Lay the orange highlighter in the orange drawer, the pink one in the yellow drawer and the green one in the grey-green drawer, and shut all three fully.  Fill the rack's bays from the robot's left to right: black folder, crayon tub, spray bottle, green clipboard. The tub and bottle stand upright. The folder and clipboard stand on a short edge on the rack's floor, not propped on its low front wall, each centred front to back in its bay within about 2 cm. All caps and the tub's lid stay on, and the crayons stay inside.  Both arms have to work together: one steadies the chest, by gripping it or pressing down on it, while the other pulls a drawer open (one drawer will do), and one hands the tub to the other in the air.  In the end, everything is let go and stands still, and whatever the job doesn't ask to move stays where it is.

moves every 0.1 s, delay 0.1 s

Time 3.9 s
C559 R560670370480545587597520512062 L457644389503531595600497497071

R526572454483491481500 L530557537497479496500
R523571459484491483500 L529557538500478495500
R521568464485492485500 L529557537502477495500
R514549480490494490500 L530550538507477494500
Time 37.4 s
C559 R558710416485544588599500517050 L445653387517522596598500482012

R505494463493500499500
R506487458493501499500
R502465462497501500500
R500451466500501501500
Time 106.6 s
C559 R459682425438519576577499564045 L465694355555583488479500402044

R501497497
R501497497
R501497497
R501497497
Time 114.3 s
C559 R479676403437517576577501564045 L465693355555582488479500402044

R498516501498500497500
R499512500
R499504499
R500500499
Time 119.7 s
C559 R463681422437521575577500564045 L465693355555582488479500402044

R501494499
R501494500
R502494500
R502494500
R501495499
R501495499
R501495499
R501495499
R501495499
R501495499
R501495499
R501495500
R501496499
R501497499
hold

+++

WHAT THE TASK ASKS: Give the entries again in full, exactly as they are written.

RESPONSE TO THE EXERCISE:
Lay the orange highlighter in the orange drawer, the pink one in the yellow drawer and the green one in the grey-green drawer, and shut all three fully.  Fill the rack's bays from the robot's left to right: black folder, crayon tub, spray bottle, green clipboard. The tub and bottle stand upright. The folder and clipboard stand on a short edge on the rack's floor, not propped on its low front wall, each centred front to back in its bay within about 2 cm. All caps and the tub's lid stay on, and the crayons stay inside.  Both arms have to work together: one steadies the chest, by gripping it or pressing down on it, while the other pulls a drawer open (one drawer will do), and one hands the tub to the other in the air.  In the end, everything is let go and stands still, and whatever the job doesn't ask to move stays where it is.

moves every 0.1 s, delay 0.1 s

Time 3.9 s
C559 R560670370480545587597520512062 L457644389503531595600497497071

R526572454483491481500 L530557537497479496500
R523571459484491483500 L529557538500478495500
R521568464485492485500 L529557537502477495500
R514549480490494490500 L530550538507477494500
Time 37.4 s
C559 R558710416485544588599500517050 L445653387517522596598500482012

R505494463493500499500
R506487458493501499500
R502465462497501500500
R500451466500501501500
Time 106.6 s
C559 R459682425438519576577499564045 L465694355555583488479500402044

R501497497
R501497497
R501497497
R501497497
Time 114.3 s
C559 R479676403437517576577501564045 L465693355555582488479500402044

R498516501498500497500
R499512500
R499504499
R500500499
Time 119.7 s
C559 R463681422437521575577500564045 L465693355555582488479500402044

R501494499
R501494500
R502494500
R502494500
R501495499
R501495499
R501495499
R501495499
R501495499
R501495499
R501495499
R501495500
R501496499
R501497499
hold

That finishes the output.